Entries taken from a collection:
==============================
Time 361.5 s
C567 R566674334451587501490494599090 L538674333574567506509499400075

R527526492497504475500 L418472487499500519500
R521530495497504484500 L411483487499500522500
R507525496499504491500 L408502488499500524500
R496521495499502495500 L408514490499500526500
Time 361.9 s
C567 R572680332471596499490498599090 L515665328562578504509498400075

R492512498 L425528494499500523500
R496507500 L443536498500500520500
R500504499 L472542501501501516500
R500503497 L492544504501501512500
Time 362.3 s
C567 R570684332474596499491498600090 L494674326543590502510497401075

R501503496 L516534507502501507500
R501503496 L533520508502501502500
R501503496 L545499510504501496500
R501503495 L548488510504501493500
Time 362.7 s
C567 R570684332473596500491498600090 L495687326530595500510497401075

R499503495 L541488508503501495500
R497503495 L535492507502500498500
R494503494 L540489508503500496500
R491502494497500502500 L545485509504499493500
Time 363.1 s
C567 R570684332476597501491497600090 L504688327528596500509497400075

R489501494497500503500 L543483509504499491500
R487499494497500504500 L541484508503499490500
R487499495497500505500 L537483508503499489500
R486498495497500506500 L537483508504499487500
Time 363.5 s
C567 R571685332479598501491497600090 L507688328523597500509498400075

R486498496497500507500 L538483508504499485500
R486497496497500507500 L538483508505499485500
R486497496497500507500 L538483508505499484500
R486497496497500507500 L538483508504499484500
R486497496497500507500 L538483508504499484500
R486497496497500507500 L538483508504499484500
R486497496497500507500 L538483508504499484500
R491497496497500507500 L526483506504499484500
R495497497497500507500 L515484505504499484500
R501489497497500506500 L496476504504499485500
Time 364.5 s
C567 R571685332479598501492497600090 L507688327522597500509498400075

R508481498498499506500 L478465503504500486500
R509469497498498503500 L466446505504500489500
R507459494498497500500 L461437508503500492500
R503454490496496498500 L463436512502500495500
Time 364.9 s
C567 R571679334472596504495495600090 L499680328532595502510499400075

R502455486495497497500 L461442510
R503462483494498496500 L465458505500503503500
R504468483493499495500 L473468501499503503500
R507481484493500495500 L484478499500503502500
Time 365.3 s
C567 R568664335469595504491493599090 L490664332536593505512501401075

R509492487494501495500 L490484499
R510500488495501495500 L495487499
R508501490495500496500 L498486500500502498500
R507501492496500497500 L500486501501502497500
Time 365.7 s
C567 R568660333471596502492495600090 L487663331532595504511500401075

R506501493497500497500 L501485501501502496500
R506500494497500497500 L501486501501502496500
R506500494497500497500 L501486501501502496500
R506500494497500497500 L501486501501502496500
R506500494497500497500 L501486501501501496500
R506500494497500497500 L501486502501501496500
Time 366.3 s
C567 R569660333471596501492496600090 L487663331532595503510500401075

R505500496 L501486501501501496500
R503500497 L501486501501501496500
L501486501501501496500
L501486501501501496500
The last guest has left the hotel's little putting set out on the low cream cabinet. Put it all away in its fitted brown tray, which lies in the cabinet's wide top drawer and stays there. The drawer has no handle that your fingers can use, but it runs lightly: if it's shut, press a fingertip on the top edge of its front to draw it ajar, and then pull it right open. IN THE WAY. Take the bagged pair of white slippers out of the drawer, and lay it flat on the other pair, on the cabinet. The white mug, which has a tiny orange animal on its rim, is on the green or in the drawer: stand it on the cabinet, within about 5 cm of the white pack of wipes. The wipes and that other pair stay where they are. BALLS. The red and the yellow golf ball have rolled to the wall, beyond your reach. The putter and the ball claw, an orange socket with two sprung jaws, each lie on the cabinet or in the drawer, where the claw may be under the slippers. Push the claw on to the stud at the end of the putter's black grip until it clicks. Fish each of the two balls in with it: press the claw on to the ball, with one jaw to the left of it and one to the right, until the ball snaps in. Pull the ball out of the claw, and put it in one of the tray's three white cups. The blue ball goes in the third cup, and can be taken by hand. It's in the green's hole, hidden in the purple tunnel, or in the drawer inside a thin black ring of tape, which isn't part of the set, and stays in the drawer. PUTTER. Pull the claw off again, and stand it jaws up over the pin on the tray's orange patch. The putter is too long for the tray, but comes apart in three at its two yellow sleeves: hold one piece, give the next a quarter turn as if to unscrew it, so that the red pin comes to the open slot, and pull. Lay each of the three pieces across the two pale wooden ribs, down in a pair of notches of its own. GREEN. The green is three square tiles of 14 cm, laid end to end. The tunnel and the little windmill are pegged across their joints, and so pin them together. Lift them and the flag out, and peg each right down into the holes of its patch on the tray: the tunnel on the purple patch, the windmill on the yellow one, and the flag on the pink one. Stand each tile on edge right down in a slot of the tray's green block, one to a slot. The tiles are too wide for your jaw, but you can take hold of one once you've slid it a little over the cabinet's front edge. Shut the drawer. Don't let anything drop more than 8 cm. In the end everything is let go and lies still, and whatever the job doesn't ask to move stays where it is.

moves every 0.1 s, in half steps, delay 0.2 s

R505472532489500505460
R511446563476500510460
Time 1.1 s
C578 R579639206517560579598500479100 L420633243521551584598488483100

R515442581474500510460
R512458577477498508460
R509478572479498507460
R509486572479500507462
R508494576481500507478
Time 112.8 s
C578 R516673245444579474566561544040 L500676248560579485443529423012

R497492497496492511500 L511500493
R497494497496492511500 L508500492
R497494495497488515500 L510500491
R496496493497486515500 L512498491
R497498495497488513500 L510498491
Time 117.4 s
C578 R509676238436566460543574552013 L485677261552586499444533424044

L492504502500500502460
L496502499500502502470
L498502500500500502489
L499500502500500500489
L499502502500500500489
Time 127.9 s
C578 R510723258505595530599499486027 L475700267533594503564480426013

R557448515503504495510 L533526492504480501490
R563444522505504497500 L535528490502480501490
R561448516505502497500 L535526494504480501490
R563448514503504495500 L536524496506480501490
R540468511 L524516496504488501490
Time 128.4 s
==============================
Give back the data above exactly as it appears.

Time 361.5 s
C567 R566674334451587501490494599090 L538674333574567506509499400075

R527526492497504475500 L418472487499500519500
R521530495497504484500 L411483487499500522500
R507525496499504491500 L408502488499500524500
R496521495499502495500 L408514490499500526500
Time 361.9 s
C567 R572680332471596499490498599090 L515665328562578504509498400075

R492512498 L425528494499500523500
R496507500 L443536498500500520500
R500504499 L472542501501501516500
R500503497 L492544504501501512500
Time 362.3 s
C567 R570684332474596499491498600090 L494674326543590502510497401075

R501503496 L516534507502501507500
R501503496 L533520508502501502500
R501503496 L545499510504501496500
R501503495 L548488510504501493500
Time 362.7 s
C567 R570684332473596500491498600090 L495687326530595500510497401075

R499503495 L541488508503501495500
R497503495 L535492507502500498500
R494503494 L540489508503500496500
R491502494497500502500 L545485509504499493500
Time 363.1 s
C567 R570684332476597501491497600090 L504688327528596500509497400075

R489501494497500503500 L543483509504499491500
R487499494497500504500 L541484508503499490500
R487499495497500505500 L537483508503499489500
R486498495497500506500 L537483508504499487500
Time 363.5 s
C567 R571685332479598501491497600090 L507688328523597500509498400075

R486498496497500507500 L538483508504499485500
R486497496497500507500 L538483508505499485500
R486497496497500507500 L538483508505499484500
R486497496497500507500 L538483508504499484500
R486497496497500507500 L538483508504499484500
R486497496497500507500 L538483508504499484500
R486497496497500507500 L538483508504499484500
R491497496497500507500 L526483506504499484500
R495497497497500507500 L515484505504499484500
R501489497497500506500 L496476504504499485500
Time 364.5 s
C567 R571685332479598501492497600090 L507688327522597500509498400075

R508481498498499506500 L478465503504500486500
R509469497498498503500 L466446505504500489500
R507459494498497500500 L461437508503500492500
R503454490496496498500 L463436512502500495500
Time 364.9 s
C567 R571679334472596504495495600090 L499680328532595502510499400075

R502455486495497497500 L461442510
R503462483494498496500 L465458505500503503500
R504468483493499495500 L473468501499503503500
R507481484493500495500 L484478499500503502500
Time 365.3 s
C567 R568664335469595504491493599090 L490664332536593505512501401075

R509492487494501495500 L490484499
R510500488495501495500 L495487499
R508501490495500496500 L498486500500502498500
R507501492496500497500 L500486501501502497500
Time 365.7 s
C567 R568660333471596502492495600090 L487663331532595504511500401075

R506501493497500497500 L501485501501502496500
R506500494497500497500 L501486501501502496500
R506500494497500497500 L501486501501502496500
R506500494497500497500 L501486501501502496500
R506500494497500497500 L501486501501501496500
R506500494497500497500 L501486502501501496500
Time 366.3 s
C567 R569660333471596501492496600090 L487663331532595503510500401075

R505500496 L501486501501501496500
R503500497 L501486501501501496500
L501486501501501496500
L501486501501501496500
The last guest has left the hotel's little putting set out on the low cream cabinet. Put it all away in its fitted brown tray, which lies in the cabinet's wide top drawer and stays there. The drawer has no handle that your fingers can use, but it runs lightly: if it's shut, press a fingertip on the top edge of its front to draw it ajar, and then pull it right open. IN THE WAY. Take the bagged pair of white slippers out of the drawer, and lay it flat on the other pair, on the cabinet. The white mug, which has a tiny orange animal on its rim, is on the green or in the drawer: stand it on the cabinet, within about 5 cm of the white pack of wipes. The wipes and that other pair stay where they are. BALLS. The red and the yellow golf ball have rolled to the wall, beyond your reach. The putter and the ball claw, an orange socket with two sprung jaws, each lie on the cabinet or in the drawer, where the claw may be under the slippers. Push the claw on to the stud at the end of the putter's black grip until it clicks. Fish each of the two balls in with it: press the claw on to the ball, with one jaw to the left of it and one to the right, until the ball snaps in. Pull the ball out of the claw, and put it in one of the tray's three white cups. The blue ball goes in the third cup, and can be taken by hand. It's in the green's hole, hidden in the purple tunnel, or in the drawer inside a thin black ring of tape, which isn't part of the set, and stays in the drawer. PUTTER. Pull the claw off again, and stand it jaws up over the pin on the tray's orange patch. The putter is too long for the tray, but comes apart in three at its two yellow sleeves: hold one piece, give the next a quarter turn as if to unscrew it, so that the red pin comes to the open slot, and pull. Lay each of the three pieces across the two pale wooden ribs, down in a pair of notches of its own. GREEN. The green is three square tiles of 14 cm, laid end to end. The tunnel and the little windmill are pegged across their joints, and so pin them together. Lift them and the flag out, and peg each right down into the holes of its patch on the tray: the tunnel on the purple patch, the windmill on the yellow one, and the flag on the pink one. Stand each tile on edge right down in a slot of the tray's green block, one to a slot. The tiles are too wide for your jaw, but you can take hold of one once you've slid it a little over the cabinet's front edge. Shut the drawer. Don't let anything drop more than 8 cm. In the end everything is let go and lies still, and whatever the job doesn't ask to move stays where it is.

moves every 0.1 s, in half steps, delay 0.2 s

R505472532489500505460
R511446563476500510460
Time 1.1 s
C578 R579639206517560579598500479100 L420633243521551584598488483100

R515442581474500510460
R512458577477498508460
R509478572479498507460
R509486572479500507462
R508494576481500507478
Time 112.8 s
C578 R516673245444579474566561544040 L500676248560579485443529423012

R497492497496492511500 L511500493
R497494497496492511500 L508500492
R497494495497488515500 L510500491
R496496493497486515500 L512498491
R497498495497488513500 L510498491
Time 117.4 s
C578 R509676238436566460543574552013 L485677261552586499444533424044

L492504502500500502460
L496502499500502502470
L498502500500500502489
L499500502500500500489
L499502502500500500489
Time 127.9 s
C578 R510723258505595530599499486027 L475700267533594503564480426013

R557448515503504495510 L533526492504480501490
R563444522505504497500 L535528490502480501490
R561448516505502497500 L535526494504480501490
R563448514503504495500 L536524496506480501490
R540468511 L524516496504488501490
Time 128.4 s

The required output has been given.